In the episode, Rick and Morty go inside Rick's microverse car battery, an entire verse that generates electricity to power Rick's car, unbeknown to the citizens of the microverse. Zeep Xanflorp, a scientist in the microverse, creates his own microverse, thus stopping the flow of energy to Rick's car. The episode largely takes place in Zeep's microverse, with Rick, Morty and Zeep attempting to escape it.

==Plot==
On a trip to an alternate dimension, Rick, Morty, and Summer discover that Rick's car battery is malfunctioning. Rick takes Morty inside the car battery to repair it and leaves Summer waiting in the car, instructing it to "Keep Summer safe." Morty discovers that the car battery is actually a microverse battery, containing an entire universe to supply power to the car. Rick gave "gooble box" technology to an intelligent species to generate electricity, but unbeknownst to them he takes a majority of the generated power. This leads Morty to question Rick's ethics, calling it "slavery with extra steps".

Rick and Morty discover that a scientist and microverse citizen named Zeep Xanflorp (Stephen Colbert) has made his own 'miniverse', which renders gooble boxes obsolete. Rick, Morty and Zeep enter the miniverse, and discover that Kyle, a scientist living in Zeep's battery, is also working on his own 'teenyverse', which Morty and the three scientists enter. Once both Zeep and Kyle discover that they are slaves born to make electricity, Zeep attacks Rick in a rage including asking if a god created Rick's universe too which Rick denies due to his Atheism. During the struggle, Kyle commits suicide using his spaceship, leaving Rick, Morty, and Zeep stranded in the teenyverse.

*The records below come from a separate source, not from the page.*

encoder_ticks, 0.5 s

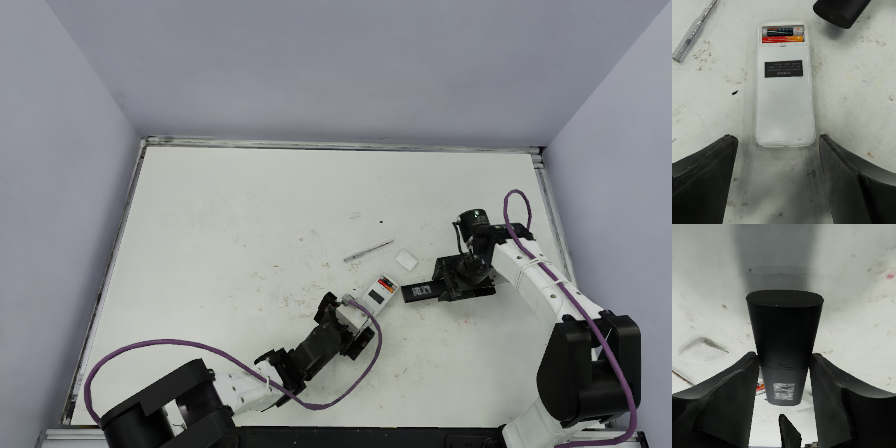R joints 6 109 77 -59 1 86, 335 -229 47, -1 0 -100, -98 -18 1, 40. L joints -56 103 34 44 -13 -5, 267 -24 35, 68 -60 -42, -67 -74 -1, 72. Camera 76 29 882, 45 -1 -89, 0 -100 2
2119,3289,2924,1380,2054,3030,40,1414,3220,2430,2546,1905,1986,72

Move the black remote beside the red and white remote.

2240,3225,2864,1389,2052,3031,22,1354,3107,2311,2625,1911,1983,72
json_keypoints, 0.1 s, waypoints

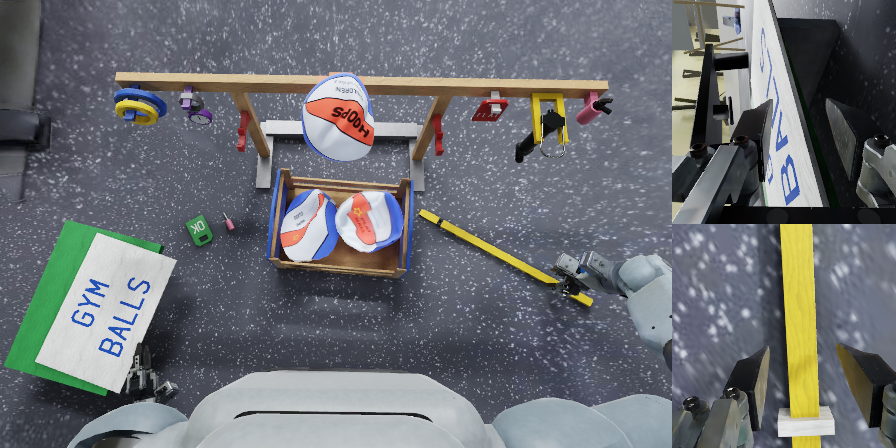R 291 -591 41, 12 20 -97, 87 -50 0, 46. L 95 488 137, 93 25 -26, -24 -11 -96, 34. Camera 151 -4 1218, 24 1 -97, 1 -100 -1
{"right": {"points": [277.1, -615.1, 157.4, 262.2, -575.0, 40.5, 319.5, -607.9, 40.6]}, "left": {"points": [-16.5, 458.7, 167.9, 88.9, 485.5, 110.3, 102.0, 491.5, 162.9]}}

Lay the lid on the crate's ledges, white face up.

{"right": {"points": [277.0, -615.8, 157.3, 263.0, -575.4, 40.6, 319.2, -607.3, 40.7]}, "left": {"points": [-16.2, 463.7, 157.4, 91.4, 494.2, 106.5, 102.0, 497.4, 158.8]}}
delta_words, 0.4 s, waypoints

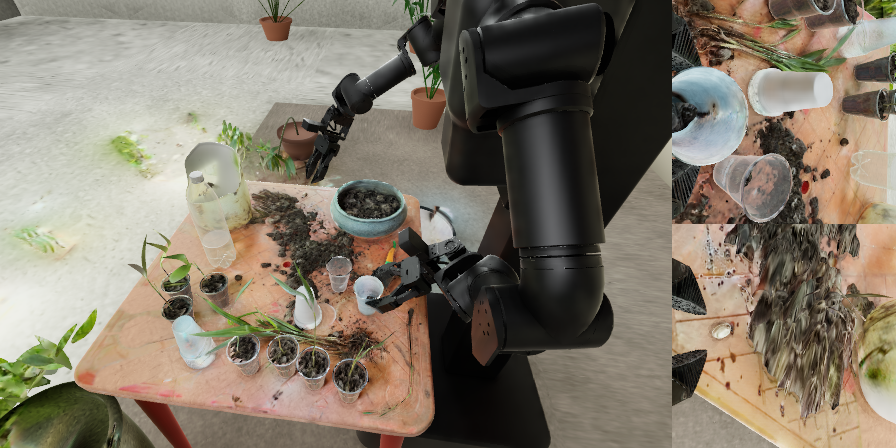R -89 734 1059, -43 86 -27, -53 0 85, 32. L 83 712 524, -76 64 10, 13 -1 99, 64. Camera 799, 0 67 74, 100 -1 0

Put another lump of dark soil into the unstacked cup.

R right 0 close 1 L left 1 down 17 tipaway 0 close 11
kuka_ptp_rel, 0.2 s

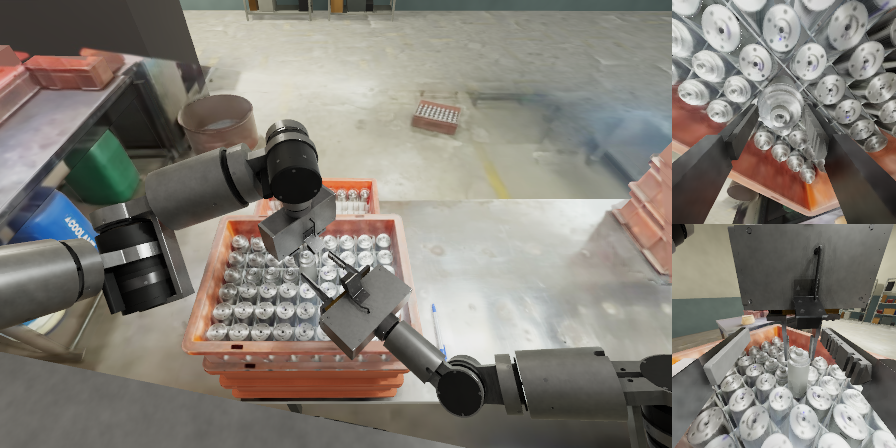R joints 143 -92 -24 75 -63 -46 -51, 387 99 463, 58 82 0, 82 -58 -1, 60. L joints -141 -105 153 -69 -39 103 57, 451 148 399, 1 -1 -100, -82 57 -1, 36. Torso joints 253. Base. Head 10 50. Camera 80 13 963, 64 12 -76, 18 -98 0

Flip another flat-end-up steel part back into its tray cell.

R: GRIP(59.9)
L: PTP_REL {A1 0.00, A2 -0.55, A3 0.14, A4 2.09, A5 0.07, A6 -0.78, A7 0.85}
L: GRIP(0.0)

Several months later (in teenyverse time), Morty forces Rick and Zeep to put aside their differences and create a way to get back to Zeep's world. When they get back however, Zeep attempts to kill Rick and Morty. Rick kills two birds with one stone when he destroys Zeep's miniverse and in the process Kyle's teenyverse, and after a brawl Rick ultimately defeats him. Rick and Morty safely return to their universe, while Zeep realises he must stop his experimentation with miniverse technology and return to gooble boxes, or else Rick will throw away the battery and destroy his world.

Back in the parking lot, Rick's car uses extreme defensive tactics, including dicing up a person, paralysation and psychological torture, to keep Summer safe from various assailants. While a horrified Summer attempts to stop the car from hurting anyone, an escalating standoff ensues between the parked car and the police and military. Upon Summer's continued demand, the car forgoes physical and psychological violence and instead escapes the situation by engineering a peace treaty between the planet's two warring factions, humans and telepathic giant spiders, in return for guaranteed safety.

Rick, Morty, and Summer go to an ice cream shop on the same planet. Rick complains that his ice cream is full of flies, to which the waitress responds that as a result of the treaty ice cream is now for everyone, no matter how many legs. Rick accuses Summer and berates her for ruining ice cream.

In a post-credits scene, Morty is in class and gets turned into a car.

==Reception==
"The Ricks Must Be Crazy" has received critical acclaim. Joe Matar of Den of Geek gave the episode a 5/5 rating, saying that "This is a fantastic episode that takes Rick and Morty’s established tropes and plays with them in really fun ways." Stacey Taylor of Geek Syndicate gave the episode a 4/5 rating, saying that "The Ricks Must Be Crazy is an almost perfect episode, with the laughs coming thick and fast but serving not to downplay the death, or the dark and disturbing sequences, but more to compliment them." Jesse Schedeen of IGN gave the episode an 8.8 out of 10 rating, saying that "This week's episode didn't quite reach the heights this show is capable of, but it was an all-around entertaining installment." Zack Handlen of The A.V. Club gave the episode an A− rating, noting that "What makes Rick such a fascinating anti-hero is that the more we see of the realities of this show, the less he seems like an “anti-hero” at all."